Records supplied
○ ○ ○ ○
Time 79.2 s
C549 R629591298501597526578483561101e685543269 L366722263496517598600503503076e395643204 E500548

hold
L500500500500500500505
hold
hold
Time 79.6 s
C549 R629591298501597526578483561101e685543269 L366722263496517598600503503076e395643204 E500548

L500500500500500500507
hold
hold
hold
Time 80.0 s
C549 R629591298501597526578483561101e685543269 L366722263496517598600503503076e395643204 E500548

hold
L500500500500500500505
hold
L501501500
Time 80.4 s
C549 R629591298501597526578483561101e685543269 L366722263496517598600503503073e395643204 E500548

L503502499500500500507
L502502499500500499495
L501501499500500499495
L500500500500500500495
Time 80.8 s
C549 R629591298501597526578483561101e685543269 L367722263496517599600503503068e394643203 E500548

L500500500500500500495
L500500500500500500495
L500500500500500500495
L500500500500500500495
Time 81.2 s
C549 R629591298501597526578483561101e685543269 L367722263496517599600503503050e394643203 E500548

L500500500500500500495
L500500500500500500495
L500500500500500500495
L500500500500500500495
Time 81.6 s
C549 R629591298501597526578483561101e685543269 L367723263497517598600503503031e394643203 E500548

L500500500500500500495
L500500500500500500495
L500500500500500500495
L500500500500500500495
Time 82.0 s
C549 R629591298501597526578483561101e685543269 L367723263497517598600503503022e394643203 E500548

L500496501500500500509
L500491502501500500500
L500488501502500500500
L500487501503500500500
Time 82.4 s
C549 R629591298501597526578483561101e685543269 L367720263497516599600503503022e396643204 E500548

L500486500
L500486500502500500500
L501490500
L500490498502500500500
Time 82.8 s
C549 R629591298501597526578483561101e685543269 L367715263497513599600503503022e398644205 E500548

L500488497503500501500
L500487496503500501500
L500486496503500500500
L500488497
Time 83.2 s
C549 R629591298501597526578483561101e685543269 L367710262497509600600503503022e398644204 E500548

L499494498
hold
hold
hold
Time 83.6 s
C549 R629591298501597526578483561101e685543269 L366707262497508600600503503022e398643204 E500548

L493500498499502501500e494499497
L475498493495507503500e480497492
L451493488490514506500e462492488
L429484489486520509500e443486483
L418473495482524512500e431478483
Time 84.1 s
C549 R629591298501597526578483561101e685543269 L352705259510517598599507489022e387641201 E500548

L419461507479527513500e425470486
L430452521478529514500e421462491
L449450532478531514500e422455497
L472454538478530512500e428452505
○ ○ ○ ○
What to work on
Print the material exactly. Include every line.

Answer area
Time 79.2 s
C549 R629591298501597526578483561101e685543269 L366722263496517598600503503076e395643204 E500548

hold
L500500500500500500505
hold
hold
Time 79.6 s
C549 R629591298501597526578483561101e685543269 L366722263496517598600503503076e395643204 E500548

L500500500500500500507
hold
hold
hold
Time 80.0 s
C549 R629591298501597526578483561101e685543269 L366722263496517598600503503076e395643204 E500548

hold
L500500500500500500505
hold
L501501500
Time 80.4 s
C549 R629591298501597526578483561101e685543269 L366722263496517598600503503073e395643204 E500548

L503502499500500500507
L502502499500500499495
L501501499500500499495
L500500500500500500495
Time 80.8 s
C549 R629591298501597526578483561101e685543269 L367722263496517599600503503068e394643203 E500548

L500500500500500500495
L500500500500500500495
L500500500500500500495
L500500500500500500495
Time 81.2 s
C549 R629591298501597526578483561101e685543269 L367722263496517599600503503050e394643203 E500548

L500500500500500500495
L500500500500500500495
L500500500500500500495
L500500500500500500495
Time 81.6 s
C549 R629591298501597526578483561101e685543269 L367723263497517598600503503031e394643203 E500548

L500500500500500500495
L500500500500500500495
L500500500500500500495
L500500500500500500495
Time 82.0 s
C549 R629591298501597526578483561101e685543269 L367723263497517598600503503022e394643203 E500548

L500496501500500500509
L500491502501500500500
L500488501502500500500
L500487501503500500500
Time 82.4 s
C549 R629591298501597526578483561101e685543269 L367720263497516599600503503022e396643204 E500548

L500486500
L500486500502500500500
L501490500
L500490498502500500500
Time 82.8 s
C549 R629591298501597526578483561101e685543269 L367715263497513599600503503022e398644205 E500548

L500488497503500501500
L500487496503500501500
L500486496503500500500
L500488497
Time 83.2 s
C549 R629591298501597526578483561101e685543269 L367710262497509600600503503022e398644204 E500548

L499494498
hold
hold
hold
Time 83.6 s
C549 R629591298501597526578483561101e685543269 L366707262497508600600503503022e398643204 E500548

L493500498499502501500e494499497
L475498493495507503500e480497492
L451493488490514506500e462492488
L429484489486520509500e443486483
L418473495482524512500e431478483
Time 84.1 s
C549 R629591298501597526578483561101e685543269 L352705259510517598599507489022e387641201 E500548

L419461507479527513500e425470486
L430452521478529514500e421462491
L449450532478531514500e422455497
L472454538478530512500e428452505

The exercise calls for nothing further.